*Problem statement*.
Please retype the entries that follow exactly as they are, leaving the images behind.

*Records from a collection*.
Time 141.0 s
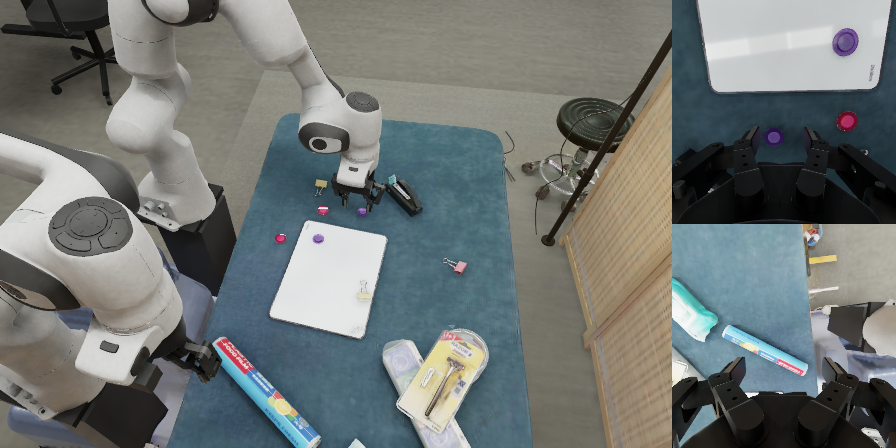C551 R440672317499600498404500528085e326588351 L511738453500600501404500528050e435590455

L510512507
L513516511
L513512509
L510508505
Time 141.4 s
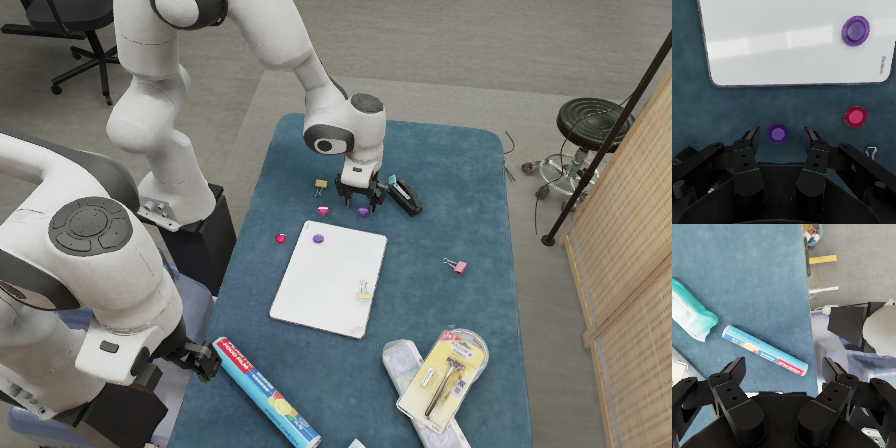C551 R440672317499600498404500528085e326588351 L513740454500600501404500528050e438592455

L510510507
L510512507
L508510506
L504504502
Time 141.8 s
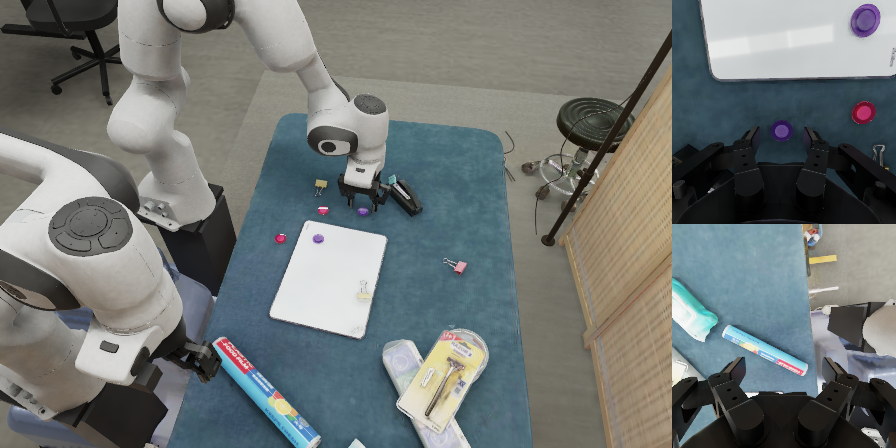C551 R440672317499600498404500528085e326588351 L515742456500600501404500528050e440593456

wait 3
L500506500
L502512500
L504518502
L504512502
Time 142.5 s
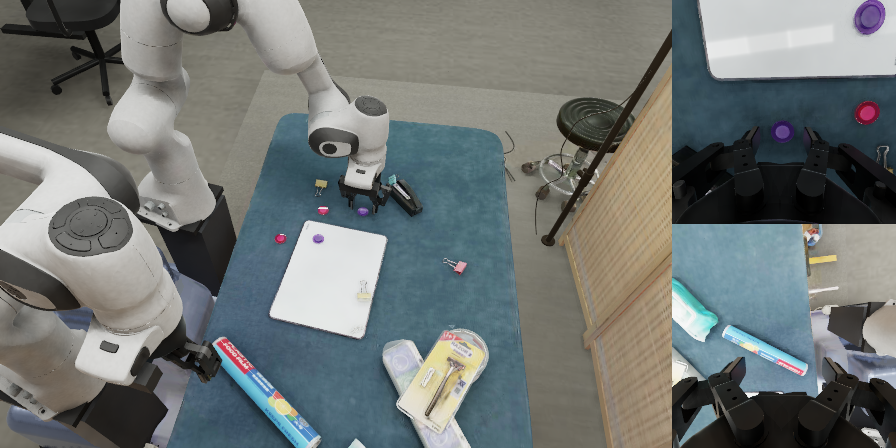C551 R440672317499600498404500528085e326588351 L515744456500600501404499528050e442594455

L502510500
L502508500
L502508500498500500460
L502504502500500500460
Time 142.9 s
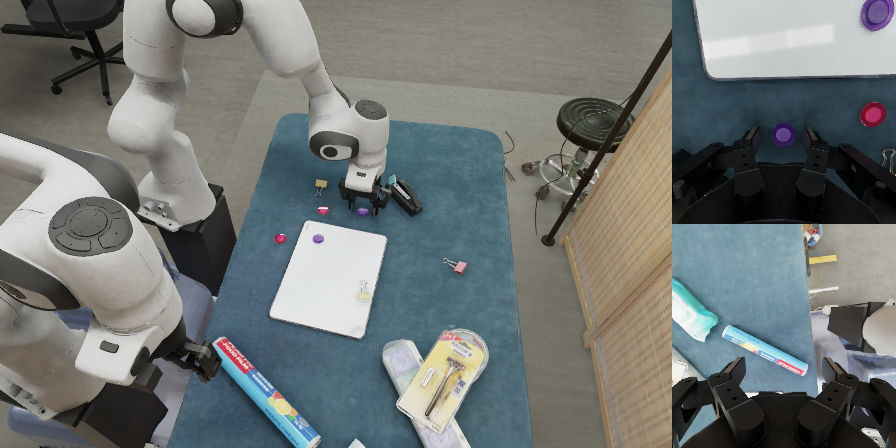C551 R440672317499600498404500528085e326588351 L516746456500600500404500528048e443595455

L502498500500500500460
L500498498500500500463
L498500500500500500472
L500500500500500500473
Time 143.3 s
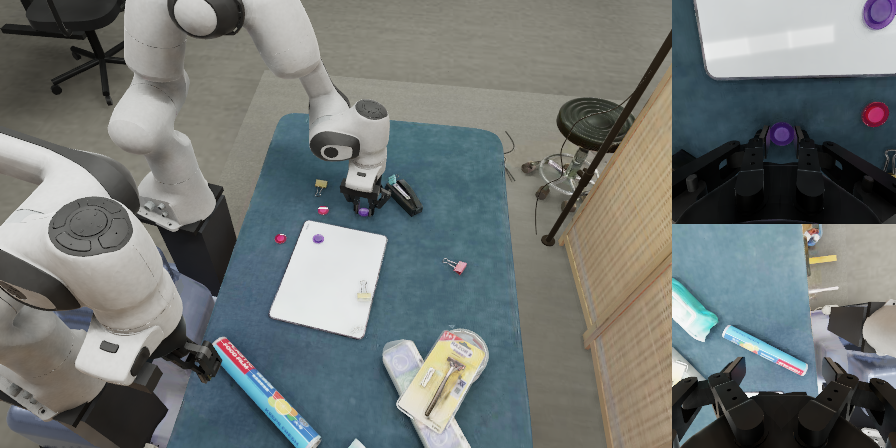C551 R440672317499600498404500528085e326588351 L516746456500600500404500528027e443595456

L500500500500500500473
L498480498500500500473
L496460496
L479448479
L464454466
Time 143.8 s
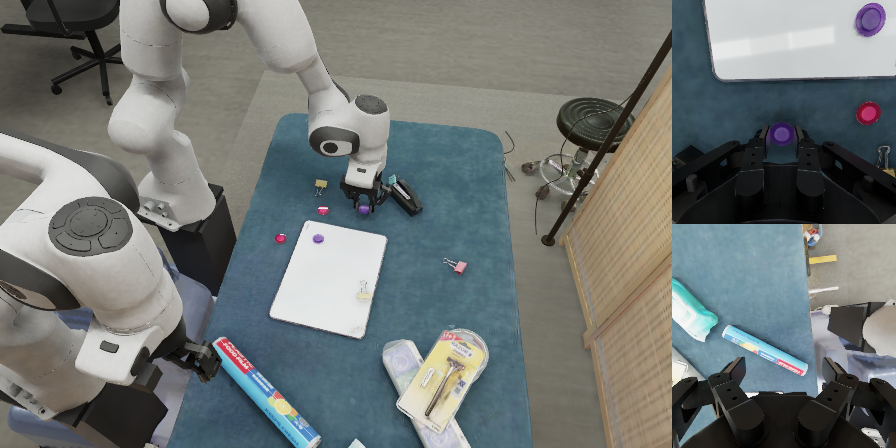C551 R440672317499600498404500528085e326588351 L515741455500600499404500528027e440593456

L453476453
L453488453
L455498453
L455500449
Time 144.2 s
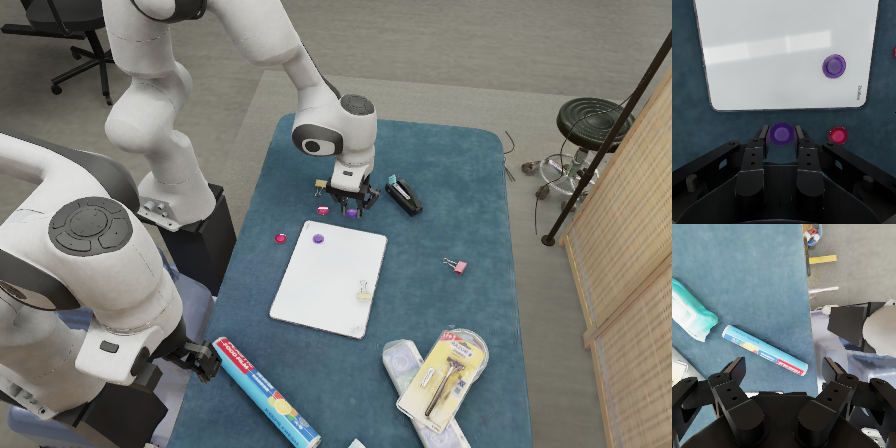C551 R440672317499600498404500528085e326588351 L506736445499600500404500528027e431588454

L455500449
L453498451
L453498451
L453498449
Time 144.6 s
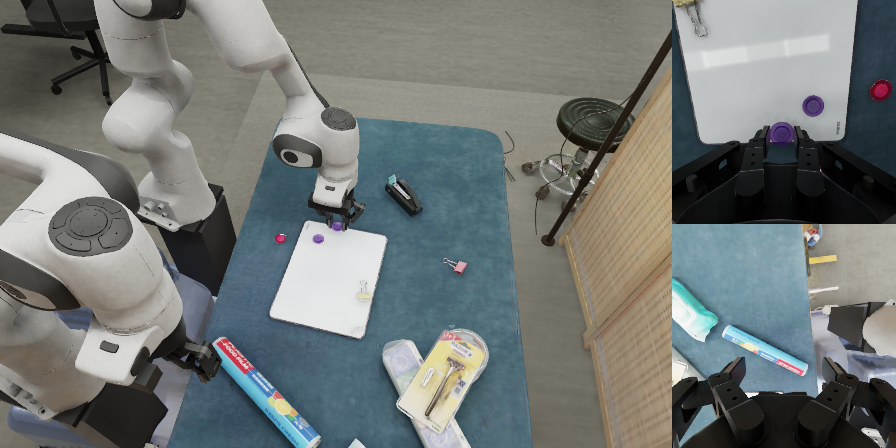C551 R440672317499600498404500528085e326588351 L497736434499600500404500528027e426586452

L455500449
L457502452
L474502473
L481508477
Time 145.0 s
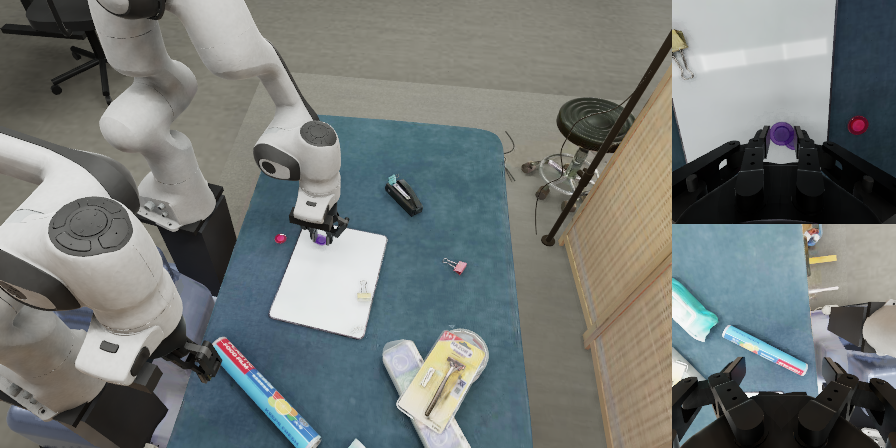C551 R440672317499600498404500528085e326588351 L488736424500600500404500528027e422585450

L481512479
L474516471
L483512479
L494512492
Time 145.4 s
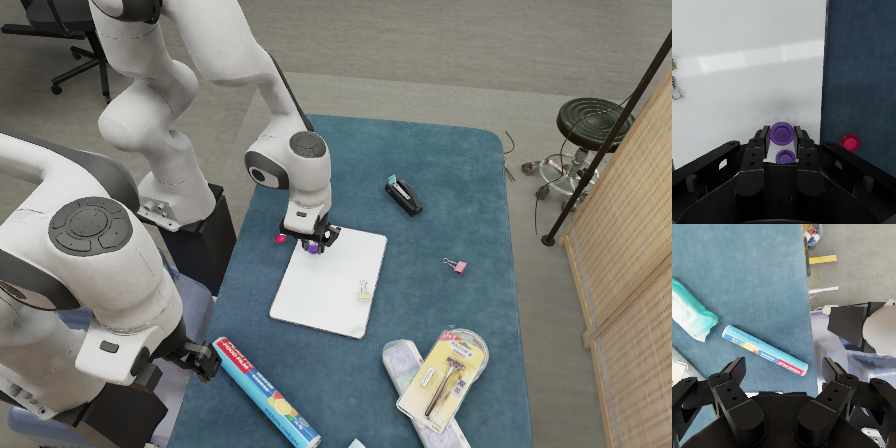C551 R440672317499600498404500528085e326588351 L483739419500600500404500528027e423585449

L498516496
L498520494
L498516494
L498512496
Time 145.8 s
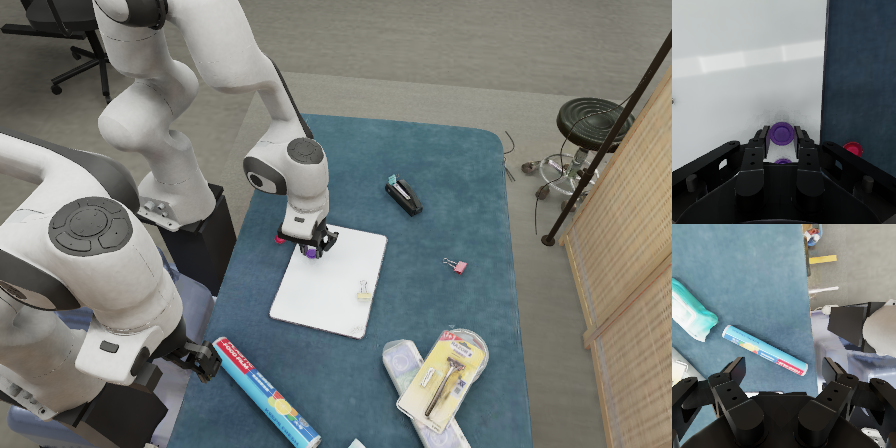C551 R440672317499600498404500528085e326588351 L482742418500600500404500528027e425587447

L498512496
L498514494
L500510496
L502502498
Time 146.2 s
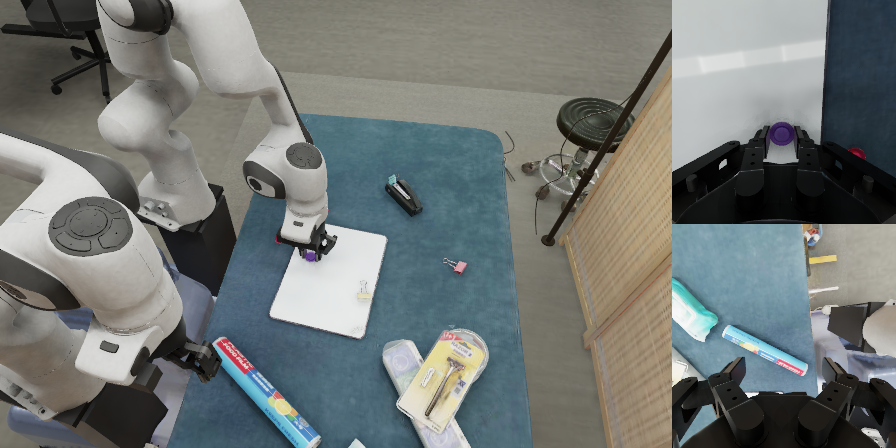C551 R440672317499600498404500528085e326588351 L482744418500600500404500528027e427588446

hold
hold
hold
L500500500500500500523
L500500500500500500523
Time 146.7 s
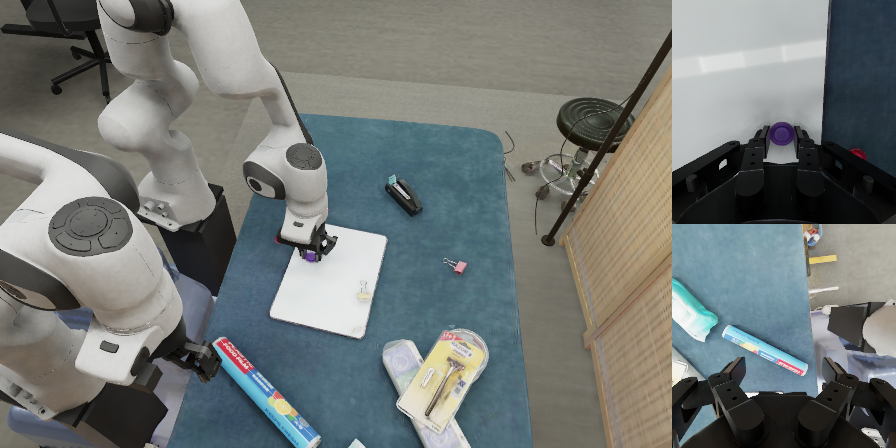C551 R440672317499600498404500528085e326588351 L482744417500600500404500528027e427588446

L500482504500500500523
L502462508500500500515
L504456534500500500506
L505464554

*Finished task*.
Time 141.0 s
C551 R440672317499600498404500528085e326588351 L511738453500600501404500528050e435590455

L510512507
L513516511
L513512509
L510508505
Time 141.4 s
C551 R440672317499600498404500528085e326588351 L513740454500600501404500528050e438592455

L510510507
L510512507
L508510506
L504504502
Time 141.8 s
C551 R440672317499600498404500528085e326588351 L515742456500600501404500528050e440593456

wait 3
L500506500
L502512500
L504518502
L504512502
Time 142.5 s
C551 R440672317499600498404500528085e326588351 L515744456500600501404499528050e442594455

L502510500
L502508500
L502508500498500500460
L502504502500500500460
Time 142.9 s
C551 R440672317499600498404500528085e326588351 L516746456500600500404500528048e443595455

L502498500500500500460
L500498498500500500463
L498500500500500500472
L500500500500500500473
Time 143.3 s
C551 R440672317499600498404500528085e326588351 L516746456500600500404500528027e443595456

L500500500500500500473
L498480498500500500473
L496460496
L479448479
L464454466
Time 143.8 s
C551 R440672317499600498404500528085e326588351 L515741455500600499404500528027e440593456

L453476453
L453488453
L455498453
L455500449
Time 144.2 s
C551 R440672317499600498404500528085e326588351 L506736445499600500404500528027e431588454

L455500449
L453498451
L453498451
L453498449
Time 144.6 s
C551 R440672317499600498404500528085e326588351 L497736434499600500404500528027e426586452

L455500449
L457502452
L474502473
L481508477
Time 145.0 s
C551 R440672317499600498404500528085e326588351 L488736424500600500404500528027e422585450

L481512479
L474516471
L483512479
L494512492
Time 145.4 s
C551 R440672317499600498404500528085e326588351 L483739419500600500404500528027e423585449

L498516496
L498520494
L498516494
L498512496
Time 145.8 s
C551 R440672317499600498404500528085e326588351 L482742418500600500404500528027e425587447

L498512496
L498514494
L500510496
L502502498
Time 146.2 s
C551 R440672317499600498404500528085e326588351 L482744418500600500404500528027e427588446

hold
hold
hold
L500500500500500500523
L500500500500500500523
Time 146.7 s
C551 R440672317499600498404500528085e326588351 L482744417500600500404500528027e427588446

L500482504500500500523
L502462508500500500515
L504456534500500500506
L505464554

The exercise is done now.